One in four women in Wales experience domestic violence at the hands of a partner in their lifetime. They need a voice on this advisory board too. We have seen the ground-breaking legislation in Wales. Thanks to the Welsh Labour Government, we have the Violence against Women, Domestic Abuse and Sexual Violence (Wales) Act 2015. We have already discussed the importance of the legislation aligning with the devolved Government, so that we do not have any gaps and inconsistencies, which people can fall through.
It is vital that Wales has a voice and is represented. We know that the domestic abuse commissioner has an effective consultative remit with survivors and services in Wales, to ensure there is an understanding of the context as to how devolved and non-devolved competency areas interact, but this must be done effectively to ensure that the board has representation from Wales, so that non-devolved survivors and services are given that voice. Currently the Bill only allows representation for voluntary organisations in England and that must be changed. I fully support this amendment and I urge members across the House to do so. I know there are hon. Members from Wales who would want Wales to be represented at all levels in the Bill, so I urge them to support this amendment.
My hon. Friend is absolutely right. It is about respecting the devolution settlement and being alive to different approaches that each may take, while also supporting each other and co-ordinating work. I hope that explains why the compulsory membership of the board is set out as it is. Of course, the commissioner can appoint up to four members outside that list, and I trust her good judgment to get the balance right. I reflect on the fact that we have been having conversations about how independent the commissioner must be, and we have tried in to keep that balance right.
Will the Minister consider the risk of being open to the accusation that victims in Wales therefore have no voice with the domestic abuse commissioner?
I think that would be very unfair on the commissioner.

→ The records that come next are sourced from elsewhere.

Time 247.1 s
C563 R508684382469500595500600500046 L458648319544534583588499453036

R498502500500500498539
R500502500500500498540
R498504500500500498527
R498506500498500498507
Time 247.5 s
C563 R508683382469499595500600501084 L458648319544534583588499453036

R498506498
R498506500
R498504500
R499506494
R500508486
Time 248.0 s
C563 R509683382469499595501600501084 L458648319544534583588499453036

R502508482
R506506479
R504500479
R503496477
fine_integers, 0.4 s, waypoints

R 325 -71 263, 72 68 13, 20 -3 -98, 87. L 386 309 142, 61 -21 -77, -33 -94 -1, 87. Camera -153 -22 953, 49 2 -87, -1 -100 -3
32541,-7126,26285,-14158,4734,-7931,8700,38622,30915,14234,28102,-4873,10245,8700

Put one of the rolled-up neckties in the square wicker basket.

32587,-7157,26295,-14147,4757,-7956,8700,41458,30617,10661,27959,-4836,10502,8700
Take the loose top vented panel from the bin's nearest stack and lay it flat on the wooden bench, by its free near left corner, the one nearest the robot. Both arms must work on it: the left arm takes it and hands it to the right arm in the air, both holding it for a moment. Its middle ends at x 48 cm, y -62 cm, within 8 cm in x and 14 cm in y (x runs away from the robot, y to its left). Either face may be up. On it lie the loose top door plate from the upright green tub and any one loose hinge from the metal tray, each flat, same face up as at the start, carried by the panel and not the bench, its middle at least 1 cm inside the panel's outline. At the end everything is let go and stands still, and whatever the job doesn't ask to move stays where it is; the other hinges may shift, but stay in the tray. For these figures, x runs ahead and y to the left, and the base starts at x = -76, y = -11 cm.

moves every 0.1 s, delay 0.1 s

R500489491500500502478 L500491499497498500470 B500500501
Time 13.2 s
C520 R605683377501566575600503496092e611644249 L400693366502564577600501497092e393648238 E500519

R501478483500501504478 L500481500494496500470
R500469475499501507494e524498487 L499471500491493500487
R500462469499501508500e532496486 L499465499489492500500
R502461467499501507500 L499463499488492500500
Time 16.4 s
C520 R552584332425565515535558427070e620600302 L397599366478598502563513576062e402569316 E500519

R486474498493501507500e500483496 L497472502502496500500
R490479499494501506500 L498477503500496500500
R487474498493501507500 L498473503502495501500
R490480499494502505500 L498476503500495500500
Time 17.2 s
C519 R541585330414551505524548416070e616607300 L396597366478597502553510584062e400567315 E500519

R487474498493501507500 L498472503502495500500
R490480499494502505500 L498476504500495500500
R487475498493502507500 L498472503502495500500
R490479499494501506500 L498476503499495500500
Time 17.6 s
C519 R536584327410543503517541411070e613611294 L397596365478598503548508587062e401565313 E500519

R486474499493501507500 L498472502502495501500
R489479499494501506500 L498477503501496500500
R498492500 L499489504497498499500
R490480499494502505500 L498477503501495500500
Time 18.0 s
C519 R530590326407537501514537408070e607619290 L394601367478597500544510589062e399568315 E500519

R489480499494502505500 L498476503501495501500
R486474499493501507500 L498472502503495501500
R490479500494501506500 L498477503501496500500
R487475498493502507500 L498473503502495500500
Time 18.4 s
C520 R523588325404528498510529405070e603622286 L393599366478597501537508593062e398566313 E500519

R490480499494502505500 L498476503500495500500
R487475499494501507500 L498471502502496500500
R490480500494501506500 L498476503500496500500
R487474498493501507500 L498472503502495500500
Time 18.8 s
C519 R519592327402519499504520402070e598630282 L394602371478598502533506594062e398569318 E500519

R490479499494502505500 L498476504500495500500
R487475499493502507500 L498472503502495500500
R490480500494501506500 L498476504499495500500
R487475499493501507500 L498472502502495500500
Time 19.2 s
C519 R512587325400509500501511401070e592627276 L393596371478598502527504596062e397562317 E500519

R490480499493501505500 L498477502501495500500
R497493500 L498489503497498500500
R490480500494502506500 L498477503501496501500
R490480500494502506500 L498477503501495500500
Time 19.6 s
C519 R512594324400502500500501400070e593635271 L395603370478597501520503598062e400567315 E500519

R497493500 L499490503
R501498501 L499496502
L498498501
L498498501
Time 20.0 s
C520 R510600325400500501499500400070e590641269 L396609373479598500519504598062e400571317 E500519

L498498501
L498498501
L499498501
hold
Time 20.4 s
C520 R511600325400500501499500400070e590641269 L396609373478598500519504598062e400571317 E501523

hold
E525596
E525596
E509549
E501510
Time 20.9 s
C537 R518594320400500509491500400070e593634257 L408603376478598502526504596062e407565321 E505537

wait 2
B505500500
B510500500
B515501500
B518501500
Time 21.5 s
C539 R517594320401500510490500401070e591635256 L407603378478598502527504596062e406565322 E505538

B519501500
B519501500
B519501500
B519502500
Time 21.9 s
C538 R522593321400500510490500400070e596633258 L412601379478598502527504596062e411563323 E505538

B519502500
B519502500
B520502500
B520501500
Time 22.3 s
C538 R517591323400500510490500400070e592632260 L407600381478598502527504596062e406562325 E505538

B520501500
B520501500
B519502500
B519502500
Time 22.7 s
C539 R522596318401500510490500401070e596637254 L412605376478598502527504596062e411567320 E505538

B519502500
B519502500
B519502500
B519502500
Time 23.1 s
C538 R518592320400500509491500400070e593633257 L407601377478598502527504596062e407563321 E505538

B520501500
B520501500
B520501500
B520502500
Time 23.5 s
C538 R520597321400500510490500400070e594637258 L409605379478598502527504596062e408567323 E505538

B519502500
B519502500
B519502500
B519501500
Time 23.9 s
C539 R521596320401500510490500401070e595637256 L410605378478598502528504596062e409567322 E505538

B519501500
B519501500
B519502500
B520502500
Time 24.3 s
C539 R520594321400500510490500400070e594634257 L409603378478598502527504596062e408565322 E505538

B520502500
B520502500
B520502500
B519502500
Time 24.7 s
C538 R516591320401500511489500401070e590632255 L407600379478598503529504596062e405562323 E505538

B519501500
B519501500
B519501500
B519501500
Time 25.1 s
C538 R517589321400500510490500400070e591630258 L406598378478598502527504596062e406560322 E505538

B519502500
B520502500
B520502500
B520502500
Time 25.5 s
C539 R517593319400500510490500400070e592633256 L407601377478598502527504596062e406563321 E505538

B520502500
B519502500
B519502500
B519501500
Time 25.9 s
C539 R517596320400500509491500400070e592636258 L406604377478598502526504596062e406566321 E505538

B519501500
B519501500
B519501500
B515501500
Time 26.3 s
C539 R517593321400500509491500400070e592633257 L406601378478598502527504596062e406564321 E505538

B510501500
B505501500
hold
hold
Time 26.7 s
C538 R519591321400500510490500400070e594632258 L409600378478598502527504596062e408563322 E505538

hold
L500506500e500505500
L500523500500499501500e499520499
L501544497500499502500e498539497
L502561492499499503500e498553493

Let us not forget that, alongside the advisory board, the commissioner will be required to establish a victims and survivors advisory group. That is in the terms and conditions of her employment, and it is left to the commissioner to draw the group together herself. Again, I am sure she is watching these scrutiny proceedings very closely, and she will have listened to that concern.
I will draw back from making any requests or directions of the commissioner in that regard, but she has been clear throughout this process that she is keen to respect devolution, but also to work closely with the Welsh Government and Welsh national advisers where it is appropriate and possible to do so. As I say, given that there is the flexibility, given that we have heard from the commissioner herself about her intentions and given that she is required to establish a victims and survivors advisory group, I hope that the concerns expressed by the right hon. Lady will be allayed.
I will withdraw the amendment for now, but I will hope to raise this further with the Minister in future. I beg to ask leave to withdraw the amendment.
Amendment, by leave, withdrawn.
Ordered, That further consideration be now adjourned. —(Rebecca Harris.)